Amyotrophic lateral sclerosis (ALS) is a fatal neurodegenerative disease with three described forms: The abundant, sporadic ALS (sALS) with approximately 90% of cases, the familial ALS (fALS) with 5-10%, and the very rare juvenile ALS (jALS) group, which is statistically less relevant. The wobbler mouse, a model for sALS, has been in the focus of research for many decades. Due to symptoms strongly resembling the human ALS pathology, the α-motor neurons (αMN) have received the most attention. With regard to pathological cellular processes, particularly those of impaired axonal transport, neuronal tissues in general should be examined. Dorsal root ganglia (DRG) cells are equipped with extremely long axons. Thus, we expected them to be an excellent target for analyzing the cellular mechanisms underlying the disease. In this study, an analysis of the distribution of heavy neurofilaments (NfH) in the perikarya and peripheral nerves of dorsal root ganglia cells from wobbler mice was performed.
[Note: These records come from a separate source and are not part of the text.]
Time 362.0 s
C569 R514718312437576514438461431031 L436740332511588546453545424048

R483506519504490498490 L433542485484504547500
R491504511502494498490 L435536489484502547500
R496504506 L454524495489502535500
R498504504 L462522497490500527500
Here, we demonstrate that sensory neurons are also affected in wobbler mice during the progression of the disease, showing signs of degeneration like those described in the αMN. Furthermore, a highly impaired distribution of neurofilaments and a high number of phosphorylated heavy neurofilaments (pNfH) were observed, not only in large light neurons (LLN), but also in the small dark neurons (SDN) of wobbler mouse DRGs. The accumulation of pNfH in DRG as well as the loss of NfH in their axons are promising links to studies promoting high levels of pNfH in the cerebrospinal fluid (CSF) as an early hallmark of ALS in humans.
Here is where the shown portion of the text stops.